Transfers and Servicing of Financial Assets and Extinguishments of Liabilities

Scope of statement

  1. Transfers of financial assets take many forms. Accounting for transfers in which the transferor has no continuing involvement with the transferred financial assets or with the transferee are generally straightforward. However, transfers of financial assets often occur in which the transferor has some continuing involvement either with the assets transferred or with the transferee. Examples of continuing involvement include, but are not limited to, servicing arrangements, recourse or guarantee arrangements, agreements to purchase or redeem transferred financial assets, options written or held, derivative financial instruments that are entered into contemporaneously with, or in contemplation of the transfer, arrangements to provide financial support, pledges of collateral, and the transferor’s beneficial interests in the transferred financial assets. Transfers of financial assets with continuing involvement raise issues about the circumstances under which the transfers should be considered as sales of all or part of the assets or as secured borrowings. An objective in accounting for transfers of financial assets is for each reporting entity that is a party to the transaction to recognize only assets it controls and liabilities it has incurred, to derecognize assets only when control has been surrendered, and to derecognize liabilities only when they have been extinguished. Sales and other transfers may frequently result in a disaggregation of financial assets and liabilities into components, which become separate assets and liabilities.

2.  This statement focuses on the issues of accounting for transfers[1] and servicing of financial assets and extinguishments of liabilities. This statement establishes statutory accounting principles for transfers and servicing of financial assets, including asset securitizations and securitizations of policy acquisition costs, extinguishments of liabilities, repurchase agreements, repurchase financing and reverse repurchase agreements, including dollar repurchase and dollar reverse repurchase agreements that are consistent with the Statutory Accounting Principles Statement of Concepts and Statutory Hierarchy (Statement of Concepts). This statement discusses generalized situations. Facts and circumstances and specific contracts need to be considered carefully in applying this statement. Securitizations of nonfinancial assets are outside the scope of this statement. Transfers of financial assets that are in substance real estate shall be accounted for in accordance with SSAP No. 40R—Real Estate Investments. Additionally, retained beneficial interests from the sale of loan-backed or structured securities are to be accounted for in accordance with SSAP No. 43R—Loan-Backed and Structured Securities, Revised.

3.  SSAP No. 25—Affiliates and Other Related Parties (SSAP No. 25) shall be followed for accounting and disclosure requirements for all related party transactions.

4.  SSAP No. 91R—Accounting for Transfers and Servicing of Financial Assets and Extinguishments of Liabilities (SSAP No. 91R) has been superseded by this statement.

5.  This statement does not address the securitization of mortality or morbidity risk.

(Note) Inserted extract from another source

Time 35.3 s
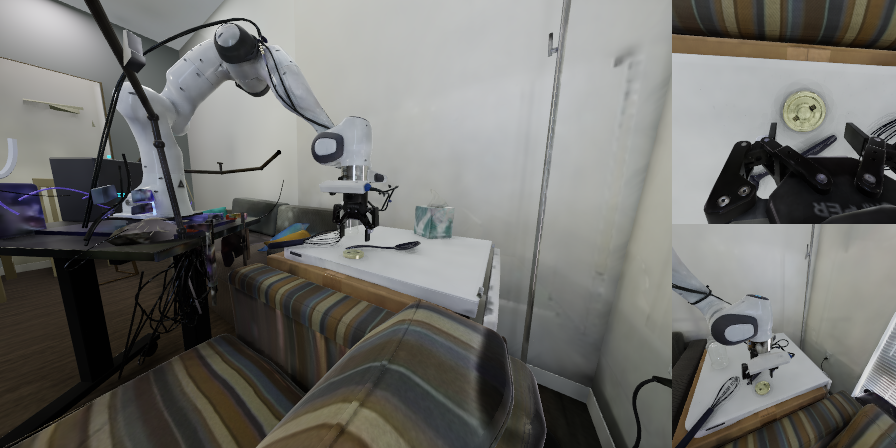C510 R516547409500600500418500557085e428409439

The National Association of Insurance Commissioners’ (NAIC’s) Insurance Securitization Working Group of the Financial Condition (E) Committee is charged with the development of model laws, model regulations and proposed accounting guidance for the securitization of mortality and morbidity risk. When such proposed accounting guidance is finalized the development of a statement will be considered.

Summary conclusion

Accounting for Transfers and Servicing of Financial Assets

  1. The objective of paragraph 8 and related implementation guidance is to determine whether a transferor has surrendered control over transferred financial assets. This determination must consider the transferor’s continuing involvement in the transferred financial assets and requires the use of judgment that must consider all arrangements or agreements made contemporaneously with, or in contemplation of, the transfer, even if they were not entered into at the time of the transfer.

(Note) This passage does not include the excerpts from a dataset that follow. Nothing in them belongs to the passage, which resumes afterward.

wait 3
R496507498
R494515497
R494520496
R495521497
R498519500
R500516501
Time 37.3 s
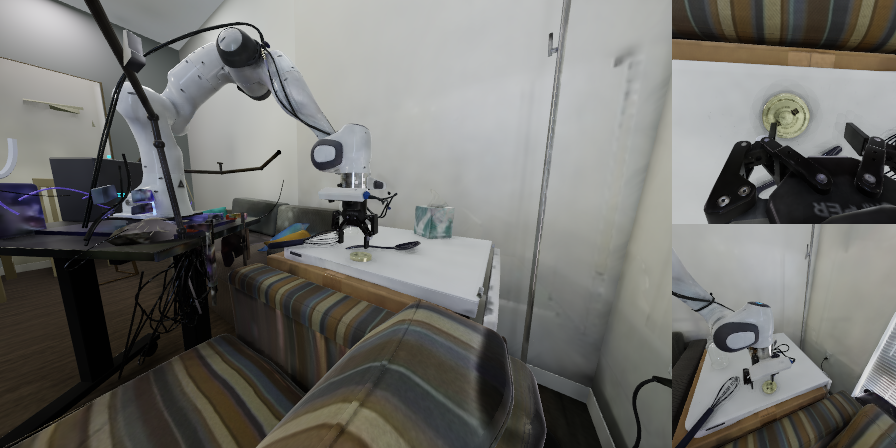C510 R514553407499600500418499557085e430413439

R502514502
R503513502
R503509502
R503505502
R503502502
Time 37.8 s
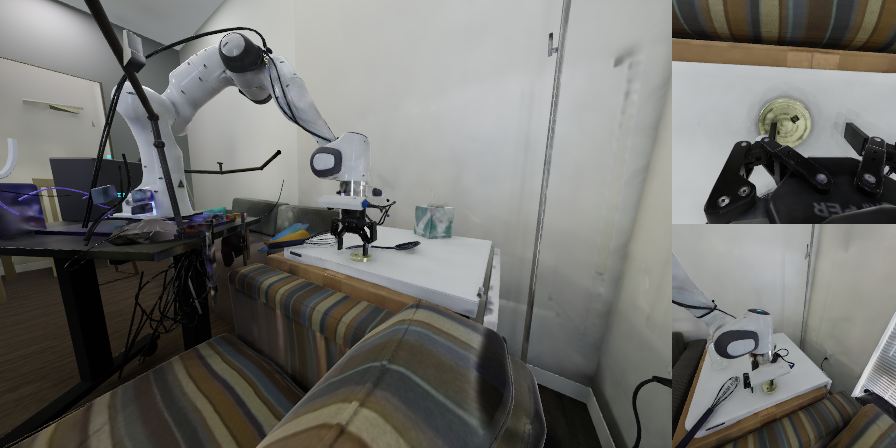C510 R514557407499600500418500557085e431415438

7.  The requirements of paragraph 8 apply to transfers of an entire financial asset, transfers of a group of entire financial assets, and transfers of a participating interest in an entire financial asset (all of which are referred to collectively in this statement as transferred financial assets). A participating interest has all of the following characteristics:

a.  From the date of the transfer, it represents a proportionate (pro rata) ownership interest in an entire financial asset. The percentage of ownership interests held by the transferor in the entire financial asset may vary over time, while the entire financial asset remains outstanding as long as the resulting portions held by the transferor (including any participating interest retained by the transferor or its agents) and the transferee(s) meet the other characteristics of a participating interest. For example, if the transferor’s interest in an entire financial asset changes because it subsequently sells another interest in the entire financial asset, the interest held initially and subsequently by the transferor must meet the definition of a participating interest.

b.  From the date of the transfer, all cash flows received from the entire financial asset are divided proportionately among the participating interest holders in an amount equal to their share of ownership. Cash flows allocated as compensation for services performed, if any, shall not be included in that determination provided those cash flows are not subordinate to the proportionate cash flows of the participating interest and are not significantly above an amount that would fairly compensate a substitute service provider, should one be required, which includes the profit that would be demanded in the marketplace. In addition, any cash flows received by the transferor as proceeds of the transfer of the participating interest shall be excluded from the determination of proportionate cash flows provided that the transfer does not result in the transferor receiving an ownership interest in the financial asset that permits it to receive disproportionate cash flows.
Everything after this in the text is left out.